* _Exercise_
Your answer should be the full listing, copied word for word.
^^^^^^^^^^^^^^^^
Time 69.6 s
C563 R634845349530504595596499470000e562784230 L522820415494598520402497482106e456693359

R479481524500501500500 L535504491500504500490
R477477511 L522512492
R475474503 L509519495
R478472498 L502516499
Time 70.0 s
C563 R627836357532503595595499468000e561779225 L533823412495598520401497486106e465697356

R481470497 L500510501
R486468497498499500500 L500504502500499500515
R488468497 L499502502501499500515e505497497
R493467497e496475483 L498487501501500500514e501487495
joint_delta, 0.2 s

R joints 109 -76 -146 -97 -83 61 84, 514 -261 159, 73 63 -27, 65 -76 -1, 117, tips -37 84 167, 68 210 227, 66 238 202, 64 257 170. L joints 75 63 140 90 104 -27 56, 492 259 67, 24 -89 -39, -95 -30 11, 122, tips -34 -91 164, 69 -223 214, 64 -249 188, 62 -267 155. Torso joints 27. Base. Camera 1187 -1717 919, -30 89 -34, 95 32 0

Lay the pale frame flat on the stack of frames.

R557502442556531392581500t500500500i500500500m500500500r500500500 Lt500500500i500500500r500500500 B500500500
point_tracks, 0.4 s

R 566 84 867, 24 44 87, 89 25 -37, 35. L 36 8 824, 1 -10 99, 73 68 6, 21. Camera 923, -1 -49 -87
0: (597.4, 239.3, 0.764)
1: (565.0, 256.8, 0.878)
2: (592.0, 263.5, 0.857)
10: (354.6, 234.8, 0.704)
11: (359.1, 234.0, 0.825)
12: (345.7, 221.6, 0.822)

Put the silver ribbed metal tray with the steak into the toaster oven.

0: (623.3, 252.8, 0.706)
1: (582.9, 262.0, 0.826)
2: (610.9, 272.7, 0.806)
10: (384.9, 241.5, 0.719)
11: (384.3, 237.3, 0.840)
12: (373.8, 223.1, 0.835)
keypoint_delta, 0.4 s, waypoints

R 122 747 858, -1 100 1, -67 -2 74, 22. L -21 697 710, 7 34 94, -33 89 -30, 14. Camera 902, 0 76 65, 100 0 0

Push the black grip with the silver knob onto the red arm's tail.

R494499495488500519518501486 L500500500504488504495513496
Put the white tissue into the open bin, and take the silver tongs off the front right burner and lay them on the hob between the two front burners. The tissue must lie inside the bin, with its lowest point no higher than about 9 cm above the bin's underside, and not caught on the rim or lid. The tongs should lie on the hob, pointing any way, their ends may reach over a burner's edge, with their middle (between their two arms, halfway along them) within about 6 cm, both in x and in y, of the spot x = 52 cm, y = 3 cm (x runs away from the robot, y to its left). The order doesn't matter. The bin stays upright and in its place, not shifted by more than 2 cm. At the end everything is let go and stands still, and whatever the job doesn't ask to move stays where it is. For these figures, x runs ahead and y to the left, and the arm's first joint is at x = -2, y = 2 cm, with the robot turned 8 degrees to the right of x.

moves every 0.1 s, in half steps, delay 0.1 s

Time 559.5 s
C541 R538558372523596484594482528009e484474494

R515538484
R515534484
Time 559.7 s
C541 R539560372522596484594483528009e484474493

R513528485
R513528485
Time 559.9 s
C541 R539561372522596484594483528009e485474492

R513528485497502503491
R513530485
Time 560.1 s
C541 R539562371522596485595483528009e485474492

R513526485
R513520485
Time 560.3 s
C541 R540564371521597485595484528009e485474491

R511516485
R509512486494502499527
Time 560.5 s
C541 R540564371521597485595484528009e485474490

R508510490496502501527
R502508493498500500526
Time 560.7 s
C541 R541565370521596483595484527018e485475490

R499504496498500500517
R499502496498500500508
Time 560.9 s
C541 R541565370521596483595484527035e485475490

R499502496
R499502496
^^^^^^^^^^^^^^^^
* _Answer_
Time 69.6 s
C563 R634845349530504595596499470000e562784230 L522820415494598520402497482106e456693359

R479481524500501500500 L535504491500504500490
R477477511 L522512492
R475474503 L509519495
R478472498 L502516499
Time 70.0 s
C563 R627836357532503595595499468000e561779225 L533823412495598520401497486106e465697356

R481470497 L500510501
R486468497498499500500 L500504502500499500515
R488468497 L499502502501499500515e505497497
R493467497e496475483 L498487501501500500514e501487495
joint_delta, 0.2 s

R joints 109 -76 -146 -97 -83 61 84, 514 -261 159, 73 63 -27, 65 -76 -1, 117, tips -37 84 167, 68 210 227, 66 238 202, 64 257 170. L joints 75 63 140 90 104 -27 56, 492 259 67, 24 -89 -39, -95 -30 11, 122, tips -34 -91 164, 69 -223 214, 64 -249 188, 62 -267 155. Torso joints 27. Base. Camera 1187 -1717 919, -30 89 -34, 95 32 0

Lay the pale frame flat on the stack of frames.

R557502442556531392581500t500500500i500500500m500500500r500500500 Lt500500500i500500500r500500500 B500500500
point_tracks, 0.4 s

R 566 84 867, 24 44 87, 89 25 -37, 35. L 36 8 824, 1 -10 99, 73 68 6, 21. Camera 923, -1 -49 -87
0: (597.4, 239.3, 0.764)
1: (565.0, 256.8, 0.878)
2: (592.0, 263.5, 0.857)
10: (354.6, 234.8, 0.704)
11: (359.1, 234.0, 0.825)
12: (345.7, 221.6, 0.822)

Put the silver ribbed metal tray with the steak into the toaster oven.

0: (623.3, 252.8, 0.706)
1: (582.9, 262.0, 0.826)
2: (610.9, 272.7, 0.806)
10: (384.9, 241.5, 0.719)
11: (384.3, 237.3, 0.840)
12: (373.8, 223.1, 0.835)
keypoint_delta, 0.4 s, waypoints

R 122 747 858, -1 100 1, -67 -2 74, 22. L -21 697 710, 7 34 94, -33 89 -30, 14. Camera 902, 0 76 65, 100 0 0

Push the black grip with the silver knob onto the red arm's tail.

R494499495488500519518501486 L500500500504488504495513496
Put the white tissue into the open bin, and take the silver tongs off the front right burner and lay them on the hob between the two front burners. The tissue must lie inside the bin, with its lowest point no higher than about 9 cm above the bin's underside, and not caught on the rim or lid. The tongs should lie on the hob, pointing any way, their ends may reach over a burner's edge, with their middle (between their two arms, halfway along them) within about 6 cm, both in x and in y, of the spot x = 52 cm, y = 3 cm (x runs away from the robot, y to its left). The order doesn't matter. The bin stays upright and in its place, not shifted by more than 2 cm. At the end everything is let go and stands still, and whatever the job doesn't ask to move stays where it is. For these figures, x runs ahead and y to the left, and the arm's first joint is at x = -2, y = 2 cm, with the robot turned 8 degrees to the right of x.

moves every 0.1 s, in half steps, delay 0.1 s

Time 559.5 s
C541 R538558372523596484594482528009e484474494

R515538484
R515534484
Time 559.7 s
C541 R539560372522596484594483528009e484474493

R513528485
R513528485
Time 559.9 s
C541 R539561372522596484594483528009e485474492

R513528485497502503491
R513530485
Time 560.1 s
C541 R539562371522596485595483528009e485474492

R513526485
R513520485
Time 560.3 s
C541 R540564371521597485595484528009e485474491

R511516485
R509512486494502499527
Time 560.5 s
C541 R540564371521597485595484528009e485474490

R508510490496502501527
R502508493498500500526
Time 560.7 s
C541 R541565370521596483595484527018e485475490

R499504496498500500517
R499502496498500500508
Time 560.9 s
C541 R541565370521596483595484527035e485475490

R499502496
R499502496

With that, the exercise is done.